CodePudding user response:
AFAIK every step (read, process, write) creates a separate transaction for every chunk that is processed, so if your ItemReader
does not initialize an association that is needed in the processor or writer, you will run into this error because the entities become detached when the entity manager is closed after the transaction commit. I don't know if it is possible to tell Spring to keep an entity manager around for the whole process, but if you want to rely on lazy initialization, you will have to figure this out.
I would recommend you to make sure that you use proper join fetches though, to avoid the need for lazy initialization i.e. select t from Taxon t join fetch t.organization o
, or even better, use a DTO approach so that you don't have to care about lazy initialization at all.
I think this is a perfect use case for Blaze-Persistence Entity Views.
I created the library to allow easy mapping between JPA models and custom interface or abstract class defined models, something like Spring Data Projections on steroids.
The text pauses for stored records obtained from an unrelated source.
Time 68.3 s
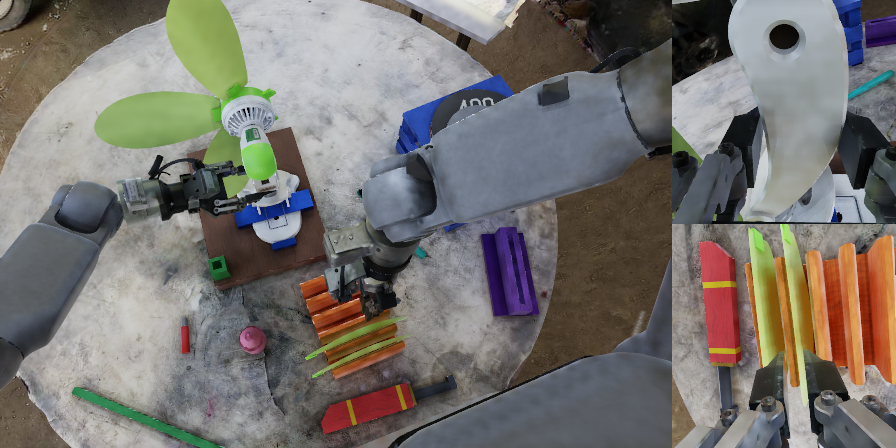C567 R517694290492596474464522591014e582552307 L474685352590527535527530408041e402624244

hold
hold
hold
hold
The idea is that you define your target structure(domain model) the way you like and map attributes(getters) via JPQL expressions to the entity model.
A DTO model for your use case could look like the following with Blaze-Persistence Entity-Views:
@EntityView(Taxon.class)
public interface TaxonDto {
@IdMapping
Long getId();
String getName();
OrganizationDto getOrganization();
@EntityView(Organization.class)
interface OrganizationDto {
@IdMapping
Long getId();
String getName();
}
}
Querying is a matter of applying the entity view to a query, the simplest being just a query by id.
TaxonDto a = entityViewManager.find(entityManager, TaxonDto.class, id);
The Spring Data integration allows you to use it almost like Spring Data Projections: https://persistence.blazebit.com/documentation/entity-view/manual/en_US/index.html#spring-data-features
Page<TaxonDto> findAll(Pageable pageable);
The best part is, it will only fetch the state that is actually necessary!
CodePudding user response:
I've now resolved this - in the end changing to JpaPagingItemReader
did the trick. I'm not sure why it didn't work previously, although I did find that setting any kind of taskExecutor
did seem to immediately break the lazy loading.